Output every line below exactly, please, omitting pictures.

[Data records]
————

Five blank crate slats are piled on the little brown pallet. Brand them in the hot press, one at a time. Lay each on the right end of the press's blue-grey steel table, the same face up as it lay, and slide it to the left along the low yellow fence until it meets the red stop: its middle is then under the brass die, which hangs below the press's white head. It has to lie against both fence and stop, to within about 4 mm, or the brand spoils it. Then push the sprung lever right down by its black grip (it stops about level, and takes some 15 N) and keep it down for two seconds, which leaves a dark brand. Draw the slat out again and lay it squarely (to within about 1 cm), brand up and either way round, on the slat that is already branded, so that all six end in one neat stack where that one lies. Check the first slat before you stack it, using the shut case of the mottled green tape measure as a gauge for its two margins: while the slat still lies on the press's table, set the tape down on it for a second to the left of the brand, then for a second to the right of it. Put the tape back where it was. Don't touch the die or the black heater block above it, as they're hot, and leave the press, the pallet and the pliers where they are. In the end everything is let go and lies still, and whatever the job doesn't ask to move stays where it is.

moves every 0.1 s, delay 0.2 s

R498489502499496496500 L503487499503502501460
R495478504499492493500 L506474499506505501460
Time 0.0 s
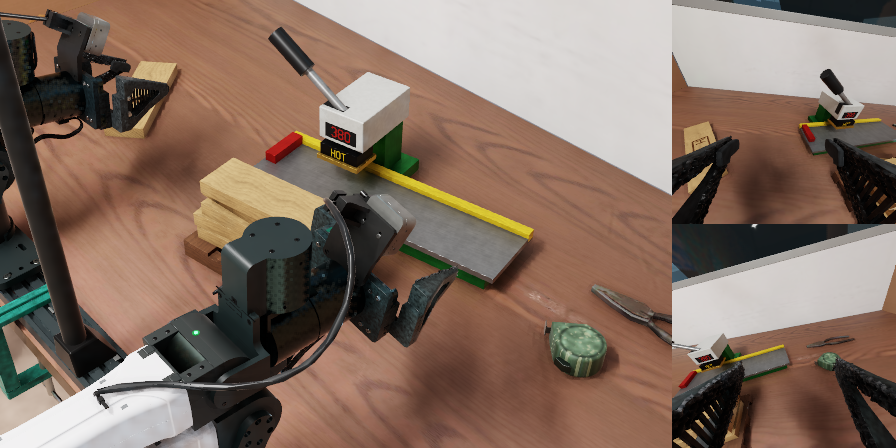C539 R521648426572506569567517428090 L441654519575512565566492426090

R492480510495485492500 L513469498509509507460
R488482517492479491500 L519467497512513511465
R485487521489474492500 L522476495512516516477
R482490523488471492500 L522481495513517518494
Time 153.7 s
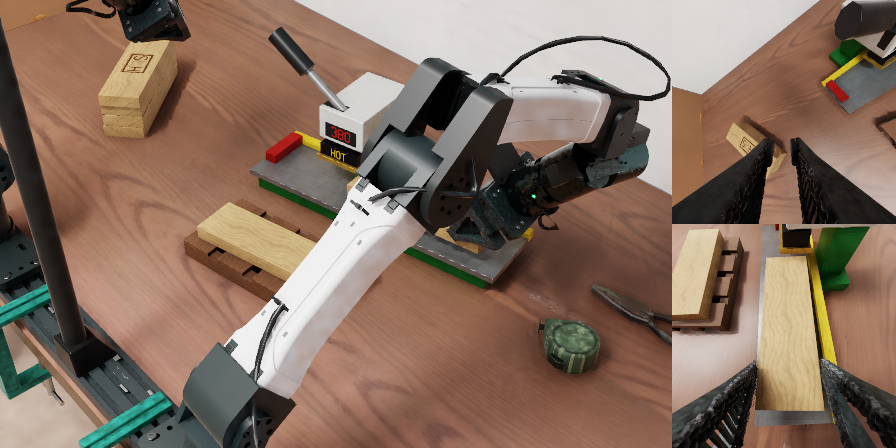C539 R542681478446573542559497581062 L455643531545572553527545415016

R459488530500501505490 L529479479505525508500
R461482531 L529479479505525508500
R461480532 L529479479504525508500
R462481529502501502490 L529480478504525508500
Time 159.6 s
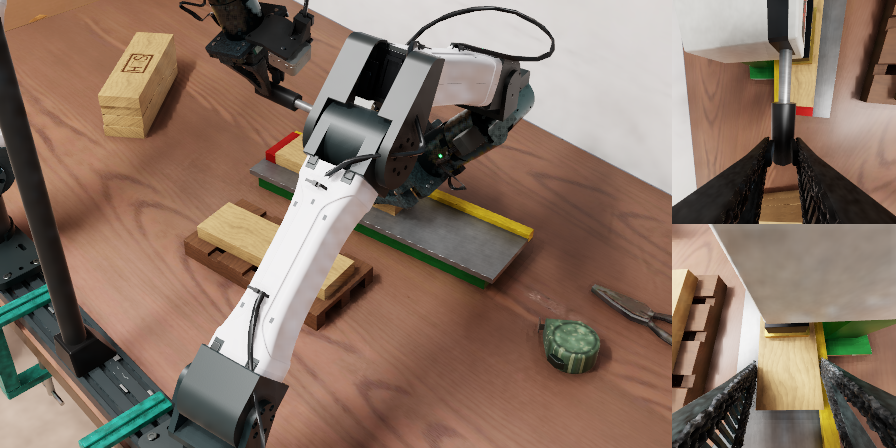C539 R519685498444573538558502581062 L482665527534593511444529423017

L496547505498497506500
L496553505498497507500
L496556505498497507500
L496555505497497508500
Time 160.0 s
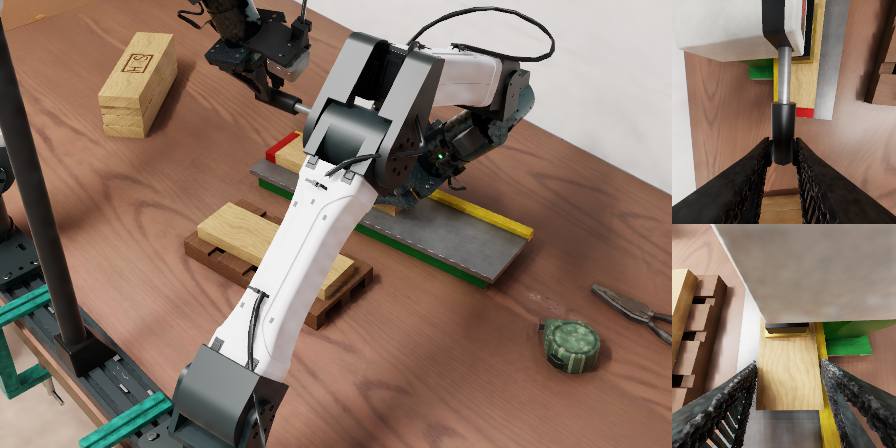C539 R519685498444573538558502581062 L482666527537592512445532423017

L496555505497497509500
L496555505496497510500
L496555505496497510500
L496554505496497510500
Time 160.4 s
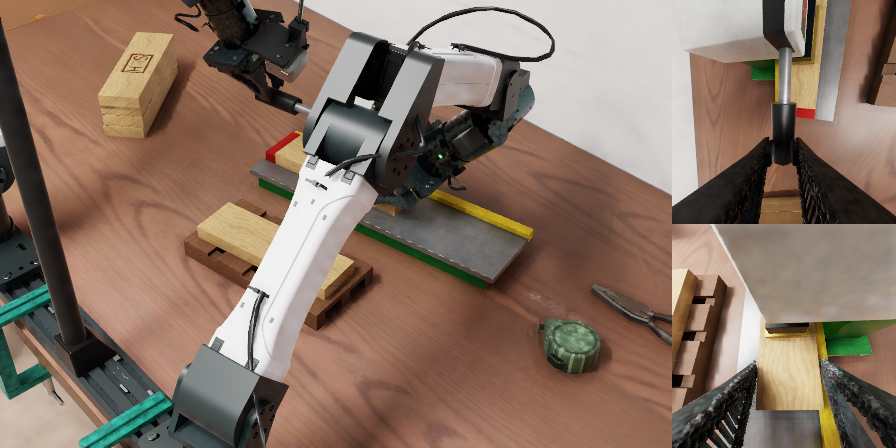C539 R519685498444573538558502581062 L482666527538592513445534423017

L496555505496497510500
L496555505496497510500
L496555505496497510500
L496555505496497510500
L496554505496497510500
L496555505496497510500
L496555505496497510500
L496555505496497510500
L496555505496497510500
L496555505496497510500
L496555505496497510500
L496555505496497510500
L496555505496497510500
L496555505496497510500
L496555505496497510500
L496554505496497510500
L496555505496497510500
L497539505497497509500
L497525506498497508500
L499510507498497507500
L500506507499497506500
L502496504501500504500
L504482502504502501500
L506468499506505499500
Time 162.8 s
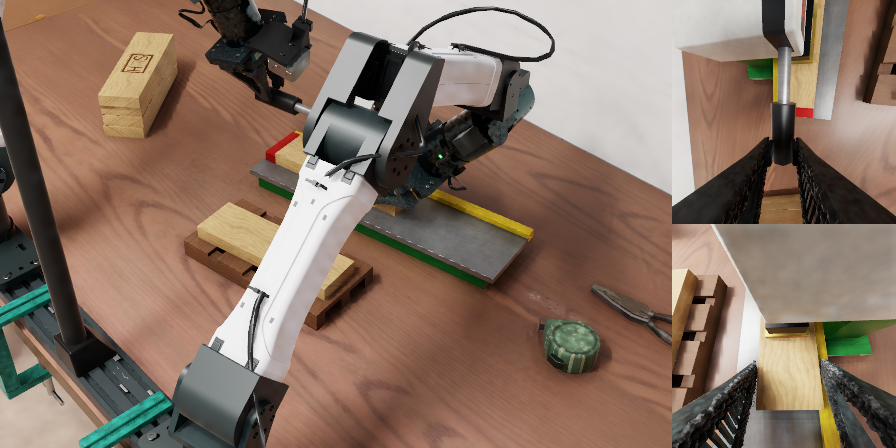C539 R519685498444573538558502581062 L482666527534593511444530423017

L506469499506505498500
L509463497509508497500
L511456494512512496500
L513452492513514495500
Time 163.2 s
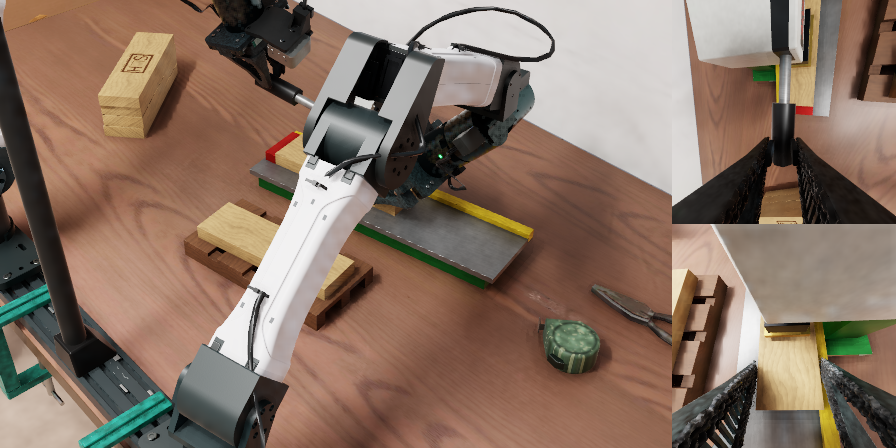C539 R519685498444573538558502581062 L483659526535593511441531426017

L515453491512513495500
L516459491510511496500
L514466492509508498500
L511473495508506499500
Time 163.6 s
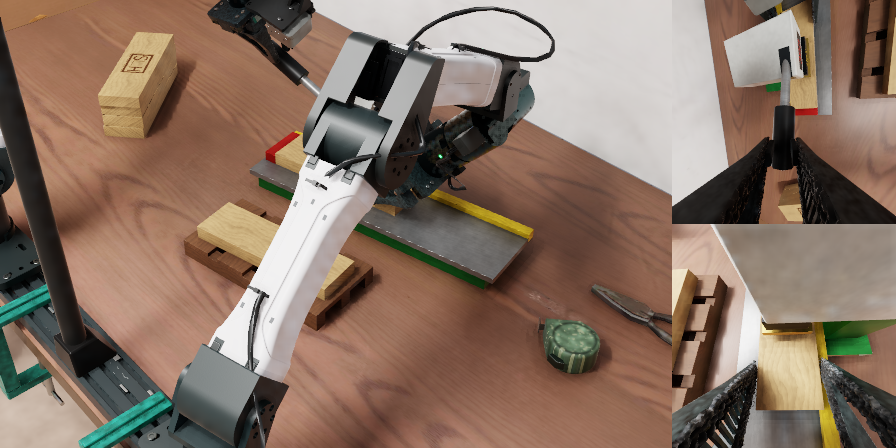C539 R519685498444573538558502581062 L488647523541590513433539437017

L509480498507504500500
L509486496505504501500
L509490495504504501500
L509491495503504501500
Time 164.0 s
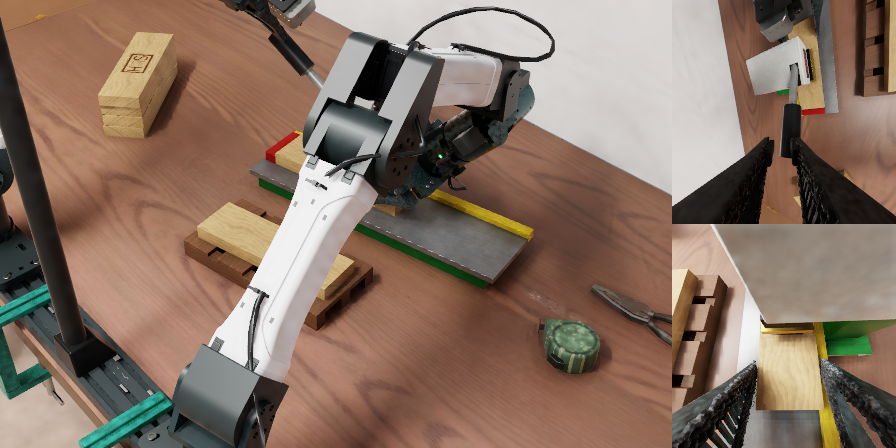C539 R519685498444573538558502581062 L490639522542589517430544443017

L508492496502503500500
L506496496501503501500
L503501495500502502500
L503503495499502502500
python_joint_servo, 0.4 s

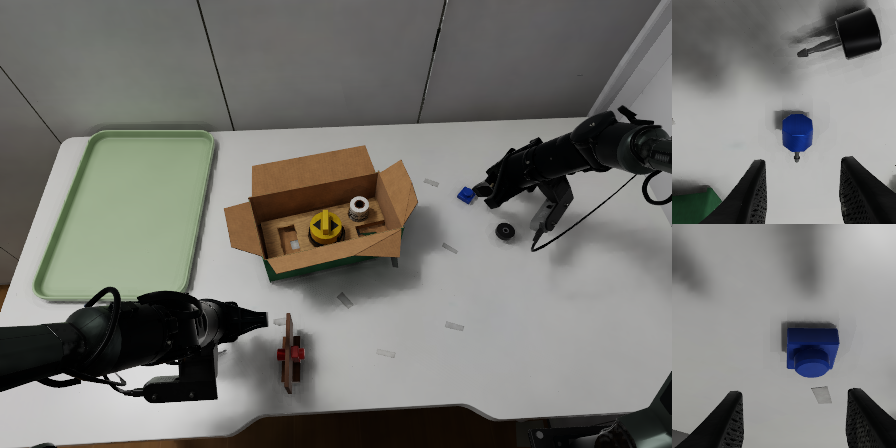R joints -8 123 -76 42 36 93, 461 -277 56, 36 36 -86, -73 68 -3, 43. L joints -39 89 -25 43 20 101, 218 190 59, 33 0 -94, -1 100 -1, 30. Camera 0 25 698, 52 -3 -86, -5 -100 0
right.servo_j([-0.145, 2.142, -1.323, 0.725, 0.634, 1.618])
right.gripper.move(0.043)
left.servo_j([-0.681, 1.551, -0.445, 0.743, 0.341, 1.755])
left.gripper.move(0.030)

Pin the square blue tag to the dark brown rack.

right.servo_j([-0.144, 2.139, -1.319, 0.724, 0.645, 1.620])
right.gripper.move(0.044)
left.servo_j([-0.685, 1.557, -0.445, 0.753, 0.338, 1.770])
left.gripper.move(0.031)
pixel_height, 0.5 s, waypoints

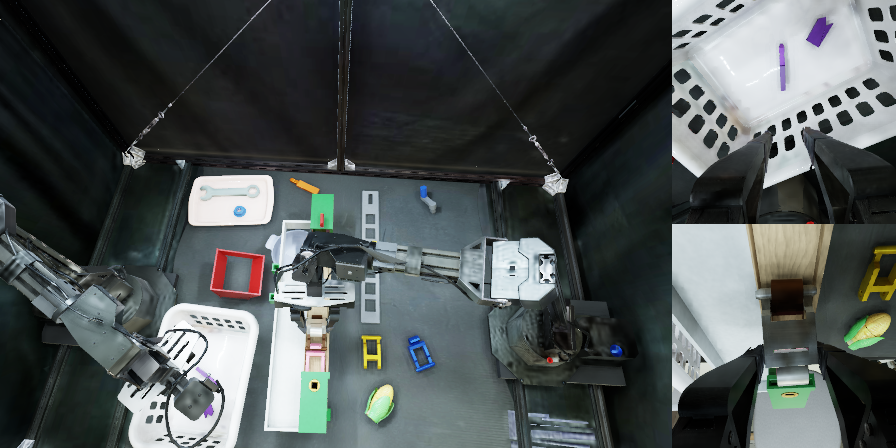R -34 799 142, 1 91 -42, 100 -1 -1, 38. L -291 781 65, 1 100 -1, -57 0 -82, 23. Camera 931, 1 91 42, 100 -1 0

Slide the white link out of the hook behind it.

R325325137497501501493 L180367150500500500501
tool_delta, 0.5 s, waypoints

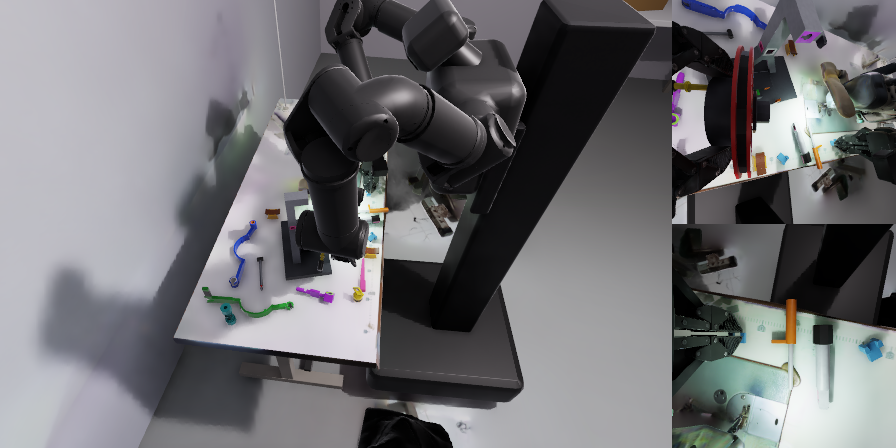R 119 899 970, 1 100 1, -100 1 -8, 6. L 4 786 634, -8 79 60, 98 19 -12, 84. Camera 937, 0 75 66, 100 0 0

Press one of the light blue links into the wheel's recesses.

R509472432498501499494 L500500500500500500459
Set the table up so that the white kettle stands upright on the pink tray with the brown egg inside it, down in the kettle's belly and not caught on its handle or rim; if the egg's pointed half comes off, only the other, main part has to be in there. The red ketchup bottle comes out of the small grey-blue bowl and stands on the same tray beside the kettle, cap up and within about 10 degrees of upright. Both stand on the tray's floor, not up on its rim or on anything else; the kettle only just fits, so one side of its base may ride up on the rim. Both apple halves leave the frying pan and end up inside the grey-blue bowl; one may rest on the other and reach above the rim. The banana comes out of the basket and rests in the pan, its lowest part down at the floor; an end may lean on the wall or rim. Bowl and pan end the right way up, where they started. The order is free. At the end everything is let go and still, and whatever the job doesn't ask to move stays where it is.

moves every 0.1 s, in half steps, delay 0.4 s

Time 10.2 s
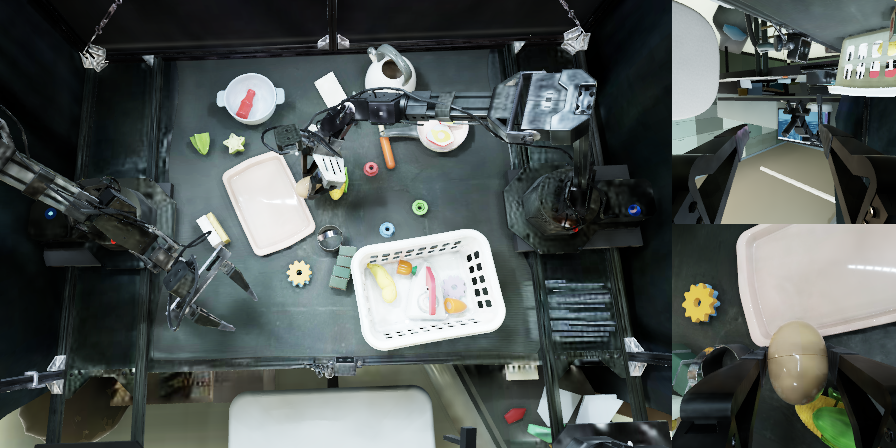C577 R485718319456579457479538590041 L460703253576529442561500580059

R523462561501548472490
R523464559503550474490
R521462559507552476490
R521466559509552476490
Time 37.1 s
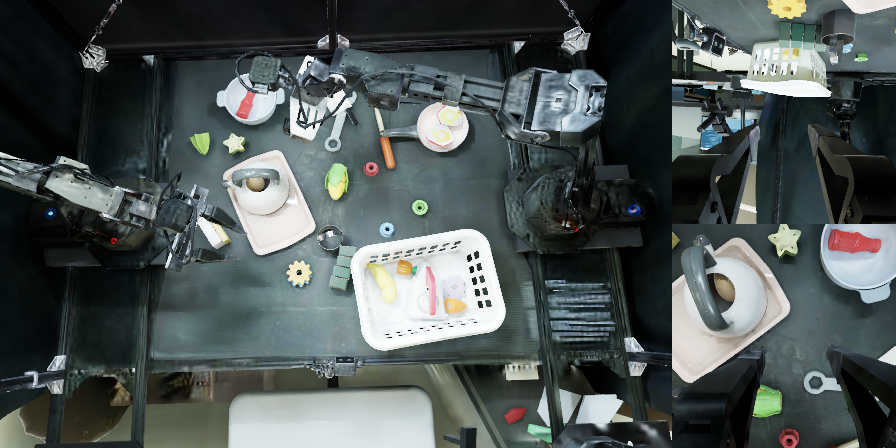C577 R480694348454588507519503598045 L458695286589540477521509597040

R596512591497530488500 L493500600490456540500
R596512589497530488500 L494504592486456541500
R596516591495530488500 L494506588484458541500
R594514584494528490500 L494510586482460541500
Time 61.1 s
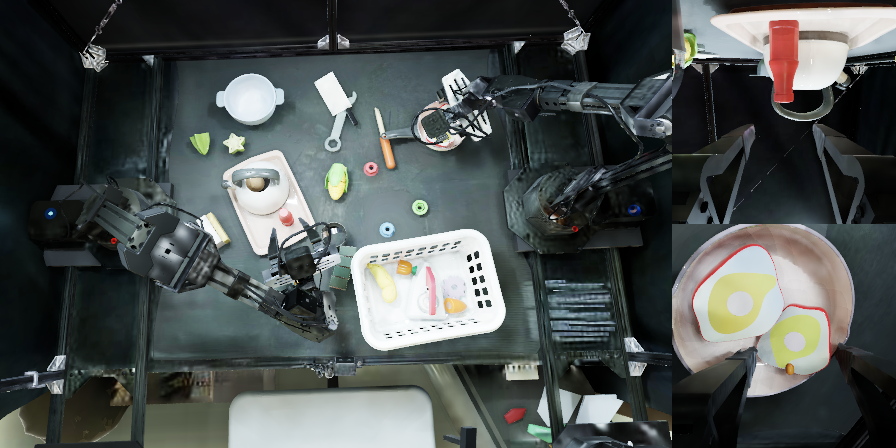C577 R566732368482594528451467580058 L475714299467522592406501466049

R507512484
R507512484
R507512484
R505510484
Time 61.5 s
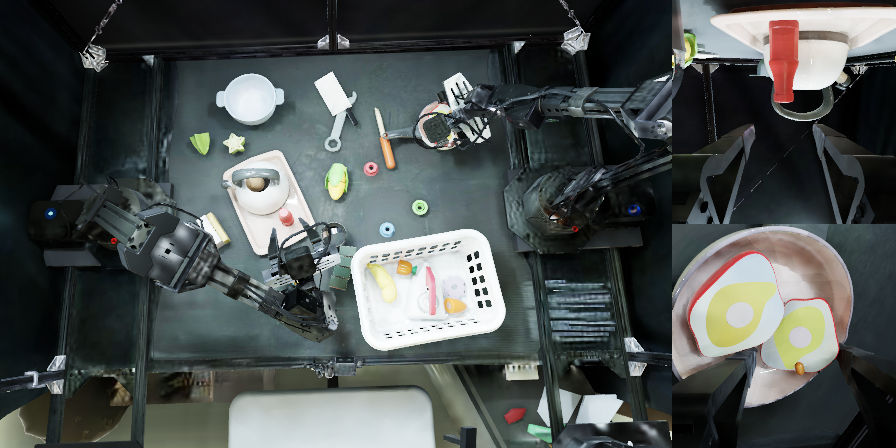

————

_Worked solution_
Five blank crate slats are piled on the little brown pallet. Brand them in the hot press, one at a time. Lay each on the right end of the press's blue-grey steel table, the same face up as it lay, and slide it to the left along the low yellow fence until it meets the red stop: its middle is then under the brass die, which hangs below the press's white head. It has to lie against both fence and stop, to within about 4 mm, or the brand spoils it. Then push the sprung lever right down by its black grip (it stops about level, and takes some 15 N) and keep it down for two seconds, which leaves a dark brand. Draw the slat out again and lay it squarely (to within about 1 cm), brand up and either way round, on the slat that is already branded, so that all six end in one neat stack where that one lies. Check the first slat before you stack it, using the shut case of the mottled green tape measure as a gauge for its two margins: while the slat still lies on the press's table, set the tape down on it for a second to the left of the brand, then for a second to the right of it. Put the tape back where it was. Don't touch the die or the black heater block above it, as they're hot, and leave the press, the pallet and the pliers where they are. In the end everything is let go and lies still, and whatever the job doesn't ask to move stays where it is.

moves every 0.1 s, delay 0.2 s

R498489502499496496500 L503487499503502501460
R495478504499492493500 L506474499506505501460
Time 0.0 s
C539 R521648426572506569567517428090 L441654519575512565566492426090

R492480510495485492500 L513469498509509507460
R488482517492479491500 L519467497512513511465
R485487521489474492500 L522476495512516516477
R482490523488471492500 L522481495513517518494
Time 153.7 s
C539 R542681478446573542559497581062 L455643531545572553527545415016

R459488530500501505490 L529479479505525508500
R461482531 L529479479505525508500
R461480532 L529479479504525508500
R462481529502501502490 L529480478504525508500
Time 159.6 s
C539 R519685498444573538558502581062 L482665527534593511444529423017

L496547505498497506500
L496553505498497507500
L496556505498497507500
L496555505497497508500
Time 160.0 s
C539 R519685498444573538558502581062 L482666527537592512445532423017

L496555505497497509500
L496555505496497510500
L496555505496497510500
L496554505496497510500
Time 160.4 s
C539 R519685498444573538558502581062 L482666527538592513445534423017

L496555505496497510500
L496555505496497510500
L496555505496497510500
L496555505496497510500
L496554505496497510500
L496555505496497510500
L496555505496497510500
L496555505496497510500
L496555505496497510500
L496555505496497510500
L496555505496497510500
L496555505496497510500
L496555505496497510500
L496555505496497510500
L496555505496497510500
L496554505496497510500
L496555505496497510500
L497539505497497509500
L497525506498497508500
L499510507498497507500
L500506507499497506500
L502496504501500504500
L504482502504502501500
L506468499506505499500
Time 162.8 s
C539 R519685498444573538558502581062 L482666527534593511444530423017

L506469499506505498500
L509463497509508497500
L511456494512512496500
L513452492513514495500
Time 163.2 s
C539 R519685498444573538558502581062 L483659526535593511441531426017

L515453491512513495500
L516459491510511496500
L514466492509508498500
L511473495508506499500
Time 163.6 s
C539 R519685498444573538558502581062 L488647523541590513433539437017

L509480498507504500500
L509486496505504501500
L509490495504504501500
L509491495503504501500
Time 164.0 s
C539 R519685498444573538558502581062 L490639522542589517430544443017

L508492496502503500500
L506496496501503501500
L503501495500502502500
L503503495499502502500
python_joint_servo, 0.4 s

R joints -8 123 -76 42 36 93, 461 -277 56, 36 36 -86, -73 68 -3, 43. L joints -39 89 -25 43 20 101, 218 190 59, 33 0 -94, -1 100 -1, 30. Camera 0 25 698, 52 -3 -86, -5 -100 0
right.servo_j([-0.145, 2.142, -1.323, 0.725, 0.634, 1.618])
right.gripper.move(0.043)
left.servo_j([-0.681, 1.551, -0.445, 0.743, 0.341, 1.755])
left.gripper.move(0.030)

Pin the square blue tag to the dark brown rack.

right.servo_j([-0.144, 2.139, -1.319, 0.724, 0.645, 1.620])
right.gripper.move(0.044)
left.servo_j([-0.685, 1.557, -0.445, 0.753, 0.338, 1.770])
left.gripper.move(0.031)
pixel_height, 0.5 s, waypoints

R -34 799 142, 1 91 -42, 100 -1 -1, 38. L -291 781 65, 1 100 -1, -57 0 -82, 23. Camera 931, 1 91 42, 100 -1 0

Slide the white link out of the hook behind it.

R325325137497501501493 L180367150500500500501
tool_delta, 0.5 s, waypoints

R 119 899 970, 1 100 1, -100 1 -8, 6. L 4 786 634, -8 79 60, 98 19 -12, 84. Camera 937, 0 75 66, 100 0 0

Press one of the light blue links into the wheel's recesses.

R509472432498501499494 L500500500500500500459
Set the table up so that the white kettle stands upright on the pink tray with the brown egg inside it, down in the kettle's belly and not caught on its handle or rim; if the egg's pointed half comes off, only the other, main part has to be in there. The red ketchup bottle comes out of the small grey-blue bowl and stands on the same tray beside the kettle, cap up and within about 10 degrees of upright. Both stand on the tray's floor, not up on its rim or on anything else; the kettle only just fits, so one side of its base may ride up on the rim. Both apple halves leave the frying pan and end up inside the grey-blue bowl; one may rest on the other and reach above the rim. The banana comes out of the basket and rests in the pan, its lowest part down at the floor; an end may lean on the wall or rim. Bowl and pan end the right way up, where they started. The order is free. At the end everything is let go and still, and whatever the job doesn't ask to move stays where it is.

moves every 0.1 s, in half steps, delay 0.4 s

Time 10.2 s
C577 R485718319456579457479538590041 L460703253576529442561500580059

R523462561501548472490
R523464559503550474490
R521462559507552476490
R521466559509552476490
Time 37.1 s
C577 R480694348454588507519503598045 L458695286589540477521509597040

R596512591497530488500 L493500600490456540500
R596512589497530488500 L494504592486456541500
R596516591495530488500 L494506588484458541500
R594514584494528490500 L494510586482460541500
Time 61.1 s
C577 R566732368482594528451467580058 L475714299467522592406501466049

R507512484
R507512484
R507512484
R505510484
Time 61.5 s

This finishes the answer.